Самоваров смутился и даже слегка покраснел: эта сцена напомнила ему что-то совсем недавно виденное по телевизору, в каком-то фильме. Однако Зина рыдать перестала. Она прижалась мокрым лицом к тощему Арикову животу и прошептала:
– Дорогой мой, чудесный мальчик! Я верю в тебя. И всегда верила! Да, все будет хорошо…
Чувствуя себя лишним, Самоваров поднялся со стула. Как «Дядю Ваню» умеют играть в Ушуйске, он уже понял. Хорошо играют, с душой, с полной верой в предлагаемые обстоятельства. Тем более что обстоятельства соответствуют…
Самоваров был уже в дверях, когда Арик вдруг тряхнул кудрями:
– Ух, попадись мне та сволочь, что укокошила дядю Сашу! Сколько всем из-за этого расстройства! Да и человека жалко, дядю Сашу. Ну, сволочь, попадись – порву этими самыми руками!
И он показал тетке и Самоварову, как будет рвать сволочь. Нечто подобное сулила убийце и Галина Павловна. Однако ее угрозы выглядели серьезнее, потому что ее большие крепкие руки размером и мощью намного превосходили бледные конечности Арика.
– По-вашему, Аристарх, кто застрелил вашего дядю? – спросил вдруг Самоваров.
Арик опустил руки и задумался.
– Кто? Да черт его знает! Кто-нибудь из господ бизнесменов, я думаю. Все они барыги, криминал – это уж медицинский факт. Я бы поставил на Лундышева.
– Почему?
– Потому что вообразить эту кошмарную розовую слониху с пистолетом в руках не могу.
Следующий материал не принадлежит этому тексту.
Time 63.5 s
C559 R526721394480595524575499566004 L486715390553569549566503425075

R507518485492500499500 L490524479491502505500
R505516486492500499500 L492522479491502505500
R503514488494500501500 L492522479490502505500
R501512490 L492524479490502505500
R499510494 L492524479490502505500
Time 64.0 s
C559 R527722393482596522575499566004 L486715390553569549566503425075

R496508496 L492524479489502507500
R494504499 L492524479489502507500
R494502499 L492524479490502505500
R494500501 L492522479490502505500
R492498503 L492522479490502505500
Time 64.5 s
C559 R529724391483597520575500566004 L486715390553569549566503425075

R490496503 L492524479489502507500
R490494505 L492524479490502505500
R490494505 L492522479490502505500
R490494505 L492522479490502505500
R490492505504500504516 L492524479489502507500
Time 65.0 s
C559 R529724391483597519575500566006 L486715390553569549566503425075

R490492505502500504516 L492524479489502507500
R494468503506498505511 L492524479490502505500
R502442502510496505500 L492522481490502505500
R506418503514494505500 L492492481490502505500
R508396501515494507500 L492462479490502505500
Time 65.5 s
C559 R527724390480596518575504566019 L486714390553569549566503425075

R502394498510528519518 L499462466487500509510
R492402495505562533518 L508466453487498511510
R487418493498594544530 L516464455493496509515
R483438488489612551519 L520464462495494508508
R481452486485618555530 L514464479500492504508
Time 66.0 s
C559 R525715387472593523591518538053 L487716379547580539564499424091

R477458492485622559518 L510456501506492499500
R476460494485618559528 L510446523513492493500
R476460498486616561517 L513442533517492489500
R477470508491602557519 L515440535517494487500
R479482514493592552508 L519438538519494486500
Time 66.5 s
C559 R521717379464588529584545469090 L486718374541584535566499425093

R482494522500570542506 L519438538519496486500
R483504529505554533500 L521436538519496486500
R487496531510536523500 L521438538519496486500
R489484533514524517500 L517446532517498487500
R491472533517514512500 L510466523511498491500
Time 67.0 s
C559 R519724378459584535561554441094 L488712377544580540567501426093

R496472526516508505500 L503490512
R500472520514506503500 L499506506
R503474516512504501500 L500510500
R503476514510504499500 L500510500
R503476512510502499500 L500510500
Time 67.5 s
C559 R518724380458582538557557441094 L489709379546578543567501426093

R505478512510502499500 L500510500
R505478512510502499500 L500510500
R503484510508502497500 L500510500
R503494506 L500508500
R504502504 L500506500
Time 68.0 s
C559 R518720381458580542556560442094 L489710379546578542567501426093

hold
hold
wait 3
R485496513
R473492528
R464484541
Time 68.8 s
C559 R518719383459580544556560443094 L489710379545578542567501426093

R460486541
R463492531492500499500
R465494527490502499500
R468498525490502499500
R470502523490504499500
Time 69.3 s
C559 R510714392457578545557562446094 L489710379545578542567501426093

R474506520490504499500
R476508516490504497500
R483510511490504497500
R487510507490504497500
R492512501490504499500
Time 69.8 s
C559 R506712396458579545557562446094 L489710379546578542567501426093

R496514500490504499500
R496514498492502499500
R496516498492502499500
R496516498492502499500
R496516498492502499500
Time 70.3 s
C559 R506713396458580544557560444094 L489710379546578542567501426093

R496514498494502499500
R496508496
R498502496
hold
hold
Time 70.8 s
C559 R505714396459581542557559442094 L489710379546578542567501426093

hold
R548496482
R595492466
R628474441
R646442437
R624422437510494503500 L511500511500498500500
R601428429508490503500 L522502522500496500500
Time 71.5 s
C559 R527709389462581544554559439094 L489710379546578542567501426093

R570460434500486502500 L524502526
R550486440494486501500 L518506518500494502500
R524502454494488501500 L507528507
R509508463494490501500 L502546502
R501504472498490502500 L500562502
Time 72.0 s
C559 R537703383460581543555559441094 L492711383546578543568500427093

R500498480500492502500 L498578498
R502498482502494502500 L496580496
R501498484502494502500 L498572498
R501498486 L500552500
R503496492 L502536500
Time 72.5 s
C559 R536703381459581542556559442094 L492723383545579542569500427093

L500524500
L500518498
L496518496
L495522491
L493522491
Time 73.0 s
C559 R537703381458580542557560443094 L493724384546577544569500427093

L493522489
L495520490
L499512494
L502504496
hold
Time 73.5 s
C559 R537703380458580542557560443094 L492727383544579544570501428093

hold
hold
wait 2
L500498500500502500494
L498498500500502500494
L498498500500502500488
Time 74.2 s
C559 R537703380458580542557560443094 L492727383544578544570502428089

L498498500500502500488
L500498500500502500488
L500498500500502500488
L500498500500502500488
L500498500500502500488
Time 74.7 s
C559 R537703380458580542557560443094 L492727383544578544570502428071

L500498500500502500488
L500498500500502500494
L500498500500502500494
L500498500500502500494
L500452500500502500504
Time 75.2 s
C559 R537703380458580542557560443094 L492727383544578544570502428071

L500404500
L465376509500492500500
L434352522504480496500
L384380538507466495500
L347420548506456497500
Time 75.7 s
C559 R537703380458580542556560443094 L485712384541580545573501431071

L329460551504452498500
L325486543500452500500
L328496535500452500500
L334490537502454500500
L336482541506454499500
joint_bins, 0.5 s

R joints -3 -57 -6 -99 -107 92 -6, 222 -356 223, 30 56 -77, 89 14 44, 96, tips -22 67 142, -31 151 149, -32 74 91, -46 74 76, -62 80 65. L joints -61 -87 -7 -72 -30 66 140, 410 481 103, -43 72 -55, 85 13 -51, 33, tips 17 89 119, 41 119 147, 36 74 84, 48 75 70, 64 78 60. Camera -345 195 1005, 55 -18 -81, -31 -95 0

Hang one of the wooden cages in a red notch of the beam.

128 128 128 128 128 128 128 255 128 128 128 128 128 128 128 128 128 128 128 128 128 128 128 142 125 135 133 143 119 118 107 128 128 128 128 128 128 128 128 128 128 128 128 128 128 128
Да и Лундышев недалеко от нее ушел – квашня. А Люба трусиха, выстрелов боится.
– Откуда вы знаете?
– Я как-то вел у них в «Сибмасле» корпоратив. Сценарий назывался «Остров сокровищ», вот и пришлось кое-кому стрелять из игрушечных пукалок с вонючими пистонами. Люба тогда от страха чуть под столы не лезла. Я сам пальбу не люблю, так что это понимаю.
– Вы с ней давно знакомы?
– Говорю же, корпоратив у дяди Саши вел, тогда и танцевал с ней пару раз – горячая девочка, хотя с виду тихоня. Кажется, у дяди с ней что-то тогда было. Не подумайте, ничего серьезного! Так, пустяк – он иногда позволяет себе оторваться. Он эту Любу даже сюда привозил. Тетя Галя тогда липосакцию делала – помнишь, теть Зин? Как раз май – июнь. Два месяца – максимум дядиной расслабухи. Больше ни-ни – тетя Галя быстро надает по затылку. А Люба как раз в дядь-Сашином вкусе, он черненьких предпочитает. Предпочитал… Господи, я и забыл, что он мертвый!
– Ой, за что это все нам? Жили не тужили, и вот… Знать бы, кто этот проклятый убийца, – вздохнула Зина, все еще красная лицом. – Чтоб ему сию минуту провалиться там, где стоит!
Она суеверно прислушалась, но в доме все было тихо.